We would naturally assume it to be geometric
The distribution should describe the price changes not the price
We will typically have values on M,T,W,T and F but not at the weekends

How do we solve these problems

First we need to take logs of our data
Then we take differences

We now have data we would expect to fit a normal distribution

We still have to solve the weekend problem

We could

Make the assumption that the weekend is a three day period and hence multiply both the mean and variance of our distribution by 3
Make the assumption that as market's are closed we can treat Friday to Monday as one day

Both assumptions are assumptions and it makes more sense to actually test the validity of either using the data that we have

Essentially we are dealing with a composite process which combines a one day process with a three day process

By viewing the spreadsheet: Fitting volatility to weekly data.xls we observe a very interesting phenomenon

SDE interpretation of the 'log difference' method

We believe our data comes from the SDE: $\frac{dS_t}{S_t}=\mu dt + \sigma dW_t$

The solution of this is: $S_t = S_0 e^{(\mu-\frac{\sigma^2}{2})t + \sigma W_t}$

Or in other words: $S_{t+\Delta t}= S_t e^{(\mu-\frac{\sigma^2}{2})\Delta t + \sigma W_{\Delta t}}$

$\therefore ln(S_{t+\Delta t}) - ln(S_t) = (\mu-\frac{\sigma^2}{2})\Delta t + \sigma W_{\Delta t}$

And so $ var( ln(S_{t+\Delta t} - ln(S_t)) = \sigma^2 \Delta t$

Cholesky Decomposition

The Cholesky decomposition allows us to take a set of known correlations between random variables and then construct a matrix which will allow us to recreate these correlations from a set of independent random variables.

2 Random Variables

In the case of two random variables we know that $X$ and $Y$ are random variables drawn from $N(0,1)$ and have a correlation of $\rho$.

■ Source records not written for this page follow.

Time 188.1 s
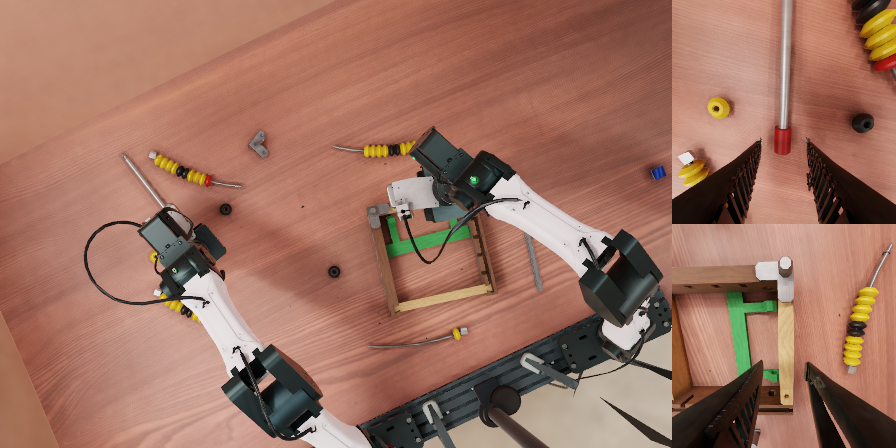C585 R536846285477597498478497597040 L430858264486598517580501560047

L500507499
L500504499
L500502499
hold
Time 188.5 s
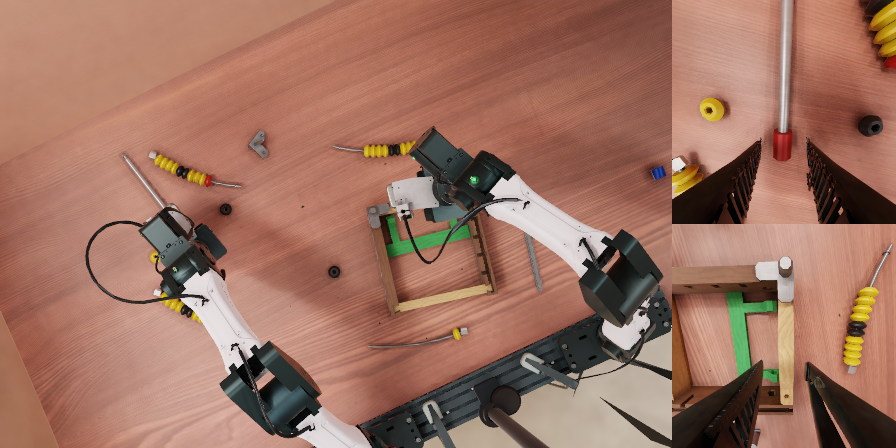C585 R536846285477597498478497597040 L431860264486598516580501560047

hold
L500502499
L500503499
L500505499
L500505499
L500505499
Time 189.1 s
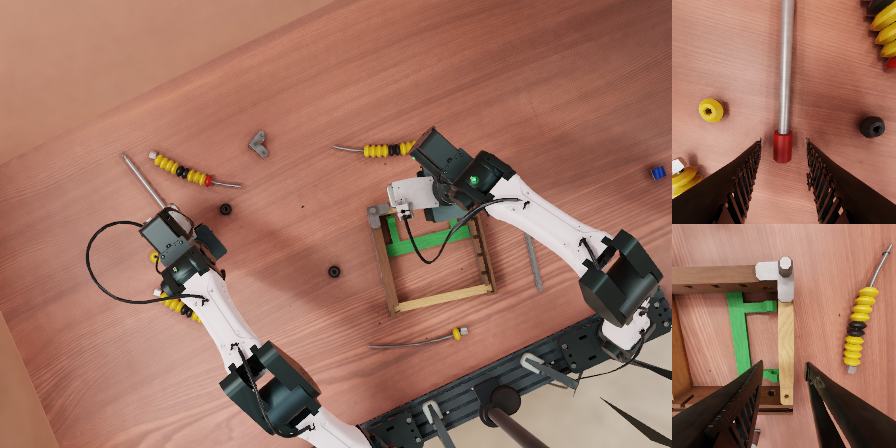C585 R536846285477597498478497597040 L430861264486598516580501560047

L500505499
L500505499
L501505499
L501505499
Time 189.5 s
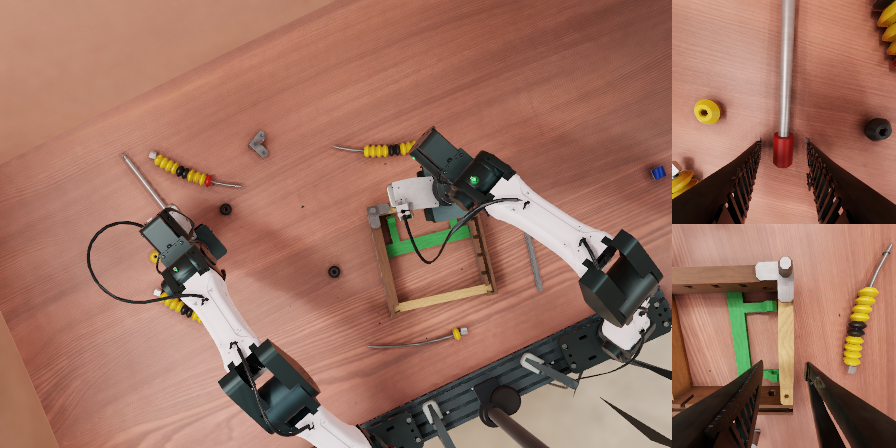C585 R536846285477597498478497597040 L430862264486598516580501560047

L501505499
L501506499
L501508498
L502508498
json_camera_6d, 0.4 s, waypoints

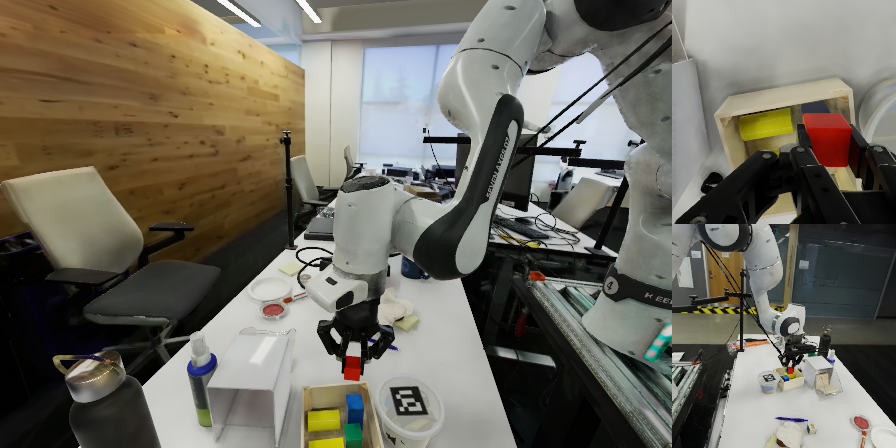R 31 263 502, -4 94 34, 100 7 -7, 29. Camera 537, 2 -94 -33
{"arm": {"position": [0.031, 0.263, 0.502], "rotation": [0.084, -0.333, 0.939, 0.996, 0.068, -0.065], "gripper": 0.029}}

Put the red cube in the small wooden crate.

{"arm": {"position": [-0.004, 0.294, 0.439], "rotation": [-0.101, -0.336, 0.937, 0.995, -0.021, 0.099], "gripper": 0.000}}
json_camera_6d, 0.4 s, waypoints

If we are now given a new random variable $X' \sim N(0,1)$ such that $corr(X, X')=0$ then how do we derive $Y$ such that $corr(X,Y)=\rho$

In other words what is the matrix $\begin{bmatrix} a & b \\ c & d\end{bmatrix}$ such that $\begin{bmatrix} a & b \\ c & d \end{bmatrix} \begin{bmatrix} X \\ X' \end{bmatrix} = \begin{bmatrix} X \\ Y \end{bmatrix}$

We have $X=aX + bX'$ and $Y=cX + dX' \therefore a=1, b=0$

So $cov(X,Y) = a.c. var(X) + d.b. var(X') + (a.d + b.c) cov (X, X')$

$\therefore cov(X,Y) = a.c + d.b = c$

$\therefore c = \rho$

Given $var (Y) = 1$ we have that $var (cX + dX') = 1$

$\therefore c^2 Var (X) + d^2 var(X') = 1$

$\therefore \rho^2 + d^2 = 1$

$\therefore d=\sqrt{1-\rho^2}$

So our Cholesky decomposition is:

$\begin{bmatrix} X \\ Y \end{bmatrix} = \begin{bmatrix} 1 & 0 \\ \rho & \sqrt{1-\rho^2} \end{bmatrix} \begin{bmatrix} X \\ X' \end{bmatrix} $

What is $L \times L^T$

If we now multiply our matrix by its transpose we observe the following:

$\begin{bmatrix} 1 & 0 \\ \rho & \sqrt{1-\rho^2} \end{bmatrix} \times \begin{bmatrix} 1 & \rho \\ 0 & \sqrt{1-\rho^2} \end{bmatrix} = \begin{bmatrix} 1 & \rho \\ \rho & 1 \end{bmatrix}$

We notice that we have reconstructed the correlation matrix of the original relationship between the random variables $X$ and $Y$

Generalising the triangular matrix

We can extend this logic to more than 2 random variables

For example for three random variables the Cholesky decomposition is:

$\begin{bmatrix} 1 & \rho_{1,2} & \rho_{1,3} \\ \rho_{1,2} &1& \rho_{2,3} \\ \rho_{1,3} & \rho_{2,3}&1 \end{bmatrix} = \begin{bmatrix} t_{1,1} & 0 & 0 \\ t_{1,2} & t_{2,2} & 0 \\ t_{1,3} & t_{2,3} & t_{3,3} \end{bmatrix} \times \begin{bmatrix} t_{1,1} & t_{1,2} & t_{1,3} \\ 0 & t_{2,2} & t_{2,3} \\0 &0 & t_{3,3} \end{bmatrix}$

Solving gives us:

$\begin{bmatrix} t_{1,1} & 0 & 0 \\ t_{1,2} & t_{2,2} & 0 \\ t_{1,3} & t_{2,3} & t_{3,3} \end{bmatrix} = \begin{bmatrix} 1&0&0 \\ \rho_{1,2} & \sqrt{1-\rho_{1,2}^2}&0\\ \rho_{1,3} & \frac{\rho_{2,3} - \rho_{1,2} \rho_{1,3}}{\sqrt{1-\rho_{1,2}^2}}&\sqrt{1- \rho_{1,3}^2 - \frac{(\rho_{2,3} - \rho_{1,2} \rho_{1,3})^2}{1-\rho_{1,2}^2}} \end{bmatrix}$

This may look complicated but if this system of 9 equations in 9 unknowns reduces naturally one equation at a time and and is very easy to solve.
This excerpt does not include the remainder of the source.